São muitos anos de escuta e
atendimento clínico, e existe um aprendizado empírico sobre nós mesmos e nossas
relações que se confirma a cada nova sessão, que é, nós não somos um livro
aberto.
Existe uma ilusão,
ingenuidade ou mentira na afirmação “eu sou um livro aberto”. Digo ilusão e
ingenuidade, porque algumas pessoas podem de fato acreditarem nisso e
considerarem que revelam tudo de si a quem quer que seja, mas considerando o
próprio inconsciente, talvez tal pessoa só revele o que se manifesta, e desconheça
as partes fundantes do seu ser. Mas, pode ser mesmo apenas mentira, afinal,
para alguns não pega bem dizer que tem segredos.
Nossa biografia tem página
rasgadas, mas não destruídas, amassadas, sujas, com riscos para encobrir o
escrito. Não existe nela a possibilidade do apagar para todos. Mas isso, não
faz de ninguém mau. A verdade é que todas as famílias têm seus segredos, e eles
apresentam uma dimensão importante em termos da preservação da privacidade e da
autonomia tanto individual, quanto do grupo familiar.
E isso era assim já nos
tempos onde a coletividade era maior que a individualidade, quanto mais hoje
onde esse jogo se inverteu. Não existe mais o “de ambos uma só carne”, toda
relação é triangular com duas pessoas no topo e cada uma delas em uma ponta.
E é em razão dessa
formatação que não se pode cair no conto da verdade absoluta, do “não temos
segredos um para com o outro”, pois em geral, as verdades desnecessárias geram
mais desequilíbrio e insegurança do que fortalece a relação.
O problema é que muita gente
acha que se todos os segredos não estiverem expostos não se pode construir uma
relação de confiança. E que guardar segredos é o mesmo que mentir. E não é! A
força de uma relação não está na verdade, mas no amor, pois sem amor verdades
podem fazer muito mal.
O que se espera de um casal
maduro não é a exaltação da verdade desprovida de amor, mas o bom senso. Aliás,
é o bom senso individual que vai definir os limites de um segredo, pois quando
falamos desse assunto não podemos nunca levar aos extremos.

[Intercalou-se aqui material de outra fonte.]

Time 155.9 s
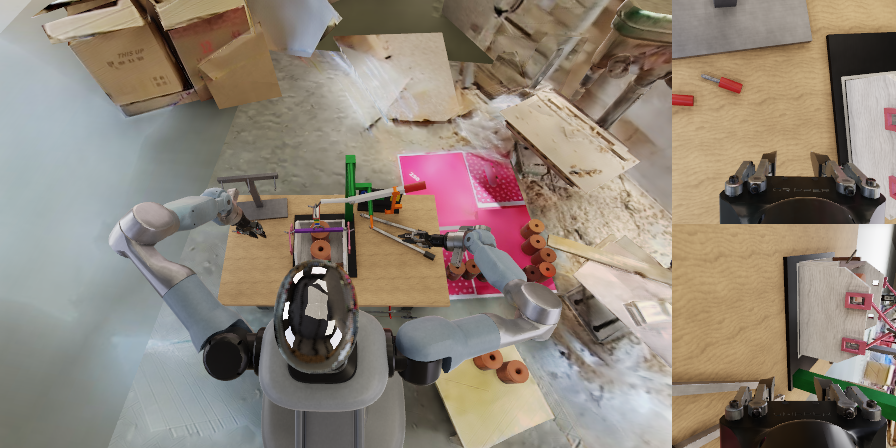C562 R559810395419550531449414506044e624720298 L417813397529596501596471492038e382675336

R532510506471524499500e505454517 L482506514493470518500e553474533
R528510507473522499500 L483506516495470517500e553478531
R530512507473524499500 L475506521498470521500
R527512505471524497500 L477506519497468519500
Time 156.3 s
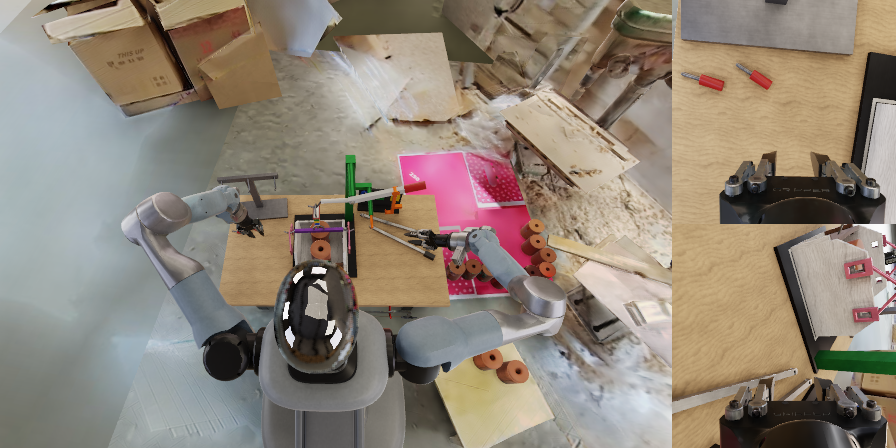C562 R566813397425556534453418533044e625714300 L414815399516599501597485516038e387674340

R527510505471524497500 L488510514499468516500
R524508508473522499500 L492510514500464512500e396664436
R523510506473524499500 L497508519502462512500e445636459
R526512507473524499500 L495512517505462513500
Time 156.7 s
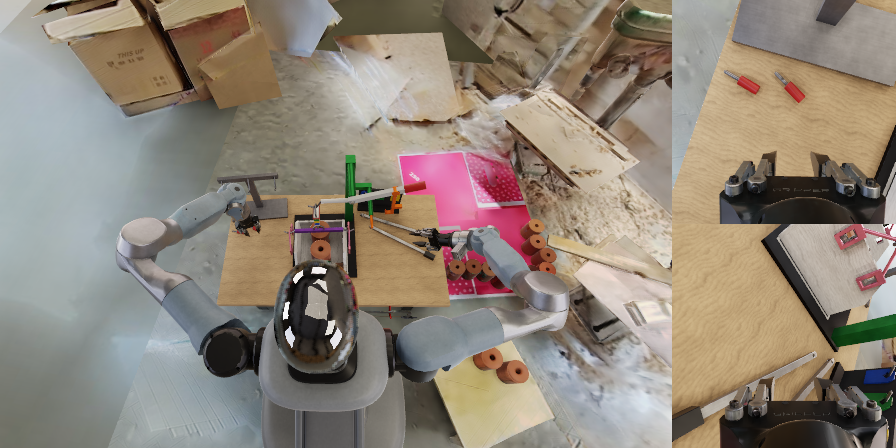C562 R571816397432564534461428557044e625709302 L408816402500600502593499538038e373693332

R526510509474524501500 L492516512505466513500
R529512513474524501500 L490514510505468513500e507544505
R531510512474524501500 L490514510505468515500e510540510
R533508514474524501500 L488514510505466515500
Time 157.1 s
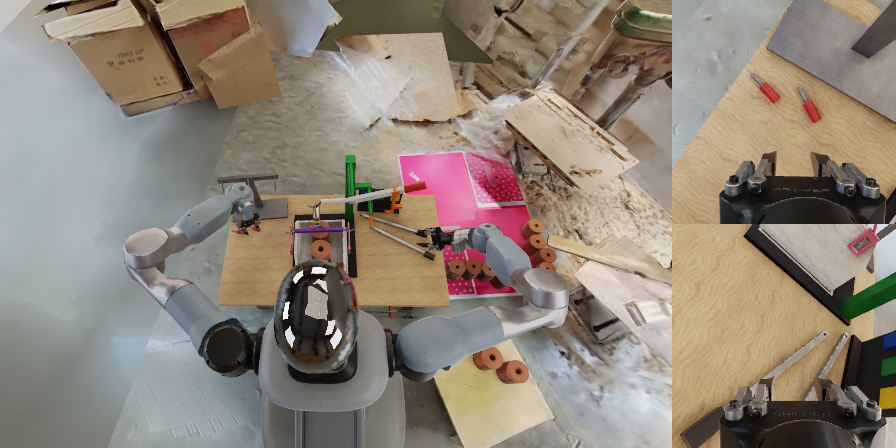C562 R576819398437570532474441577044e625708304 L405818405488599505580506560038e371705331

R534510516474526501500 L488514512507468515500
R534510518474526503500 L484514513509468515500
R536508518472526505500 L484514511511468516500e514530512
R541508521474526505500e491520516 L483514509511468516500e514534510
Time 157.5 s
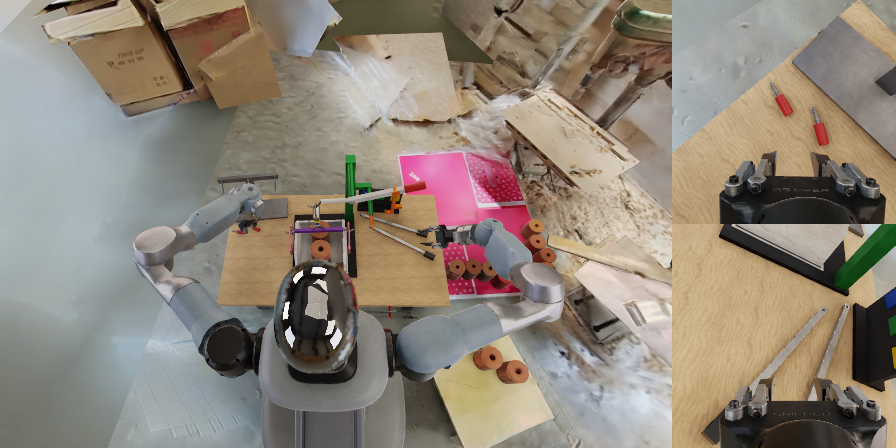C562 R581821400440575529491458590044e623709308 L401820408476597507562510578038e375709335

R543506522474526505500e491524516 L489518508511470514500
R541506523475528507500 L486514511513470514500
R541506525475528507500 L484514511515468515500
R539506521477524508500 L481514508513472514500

O alvo deve ser
sempre a saúde da relação e o respeito as singularidades.
Eu já atendi casais que
tiveram suas relações destruídas pela falta de bom senso. Ficam tão amantes do
discurso da verdade que passam a não se importar com o outro. Sim! É possível
que amemos mais o discurso da verdade do que a verdade da relação. Antes de
contar qualquer coisa eu preciso saber se o que vou contar pode ser acolhido
pela outra pessoa, sem julgamento, e sem danos.
A vida de duas pessoas
adultas é muito dinâmica, e ocorre um monte de coisas durante um dia que não
precisam ser necessariamente compartilhadas, como certas brincadeiras no
ambiente de trabalho por exemplo. Para quê gerar uma crise, ou abrir a porta da
desconfiança ou do ciúme por causa disso?!
Hoje, uma das causas mais
comuns de discussão são os ambientes virtuais. Alguns casais fazem verdadeira
patrulhas. Buscam sempre encontrar o delito. Ora, não é óbvio que se é assim
antes mesmo de eu encontrar qualquer coisa já não está instalado um problema? Afinal,
por que eu não tenho uma relação relaxada com esse alguém?

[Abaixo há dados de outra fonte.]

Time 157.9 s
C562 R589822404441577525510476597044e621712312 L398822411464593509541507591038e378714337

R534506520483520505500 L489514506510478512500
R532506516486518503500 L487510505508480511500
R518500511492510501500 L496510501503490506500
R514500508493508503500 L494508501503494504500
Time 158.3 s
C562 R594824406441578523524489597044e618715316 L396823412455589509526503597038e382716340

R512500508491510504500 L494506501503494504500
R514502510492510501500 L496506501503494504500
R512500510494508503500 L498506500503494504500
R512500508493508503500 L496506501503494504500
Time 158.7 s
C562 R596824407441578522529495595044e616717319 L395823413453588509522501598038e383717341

Quando falamos de segredos,
isso pode estar relacionado a diferenças que não estão harmonizadas e que não
necessariamente estarão, tipo, fantasias sexuais, como uso de brinquedos ou de
estimulação visual. O que pode ser excitante para um pode ser conflitante para
outro. Para que então que vou provocar conflito?
Outros tem conflitos com o
passado do cônjuge, exigem saber a verdade apenas para alimentar sua loucura.

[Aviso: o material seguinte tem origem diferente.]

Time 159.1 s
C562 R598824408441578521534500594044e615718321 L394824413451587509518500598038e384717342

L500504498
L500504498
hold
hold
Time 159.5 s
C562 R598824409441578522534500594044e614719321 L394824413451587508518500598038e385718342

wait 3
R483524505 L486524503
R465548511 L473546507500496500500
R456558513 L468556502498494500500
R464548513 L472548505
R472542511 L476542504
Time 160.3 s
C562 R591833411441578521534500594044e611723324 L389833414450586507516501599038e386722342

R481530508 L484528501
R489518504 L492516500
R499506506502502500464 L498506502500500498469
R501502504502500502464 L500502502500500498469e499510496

Contar é dar armas para a insanidade. Outros conflitos podem envolver seus
gastos e seus gostos, e até seus pensamentos.
Diante disso podemos dizer
que é fake a afirmação que “em um amor verdadeiro não há espaços para segredos”.
Relacionamentos sinceros não são relacionamentos sincericidas. Ser sincero
é contar para o outro os seus sentimentos e pensamentos de uma forma responsável
com a finalidade do bem comum. A virtude está no amor que diz a verdade e não na
verdade em si.
O conselho prático é:
desenvolva a habilidade para perceber o que para o outro é suportável e tente
perceber o que deve ou não ser contado para o parceiro, pensando sempre no bem-estar
da relação e no desenvolvimento da mesma. Alguns segredos podem sim ser
guardados, dependendo de sua importância. O mais importante é a verdade da
relação. Relações não fingidas não sufocam o outro em nome da verdade.
Se for verdadeiro o amor e a
relação for madura e boa, não serão os segredos do outro que importarão, mas a
alegria da partilharem o que se tem comum.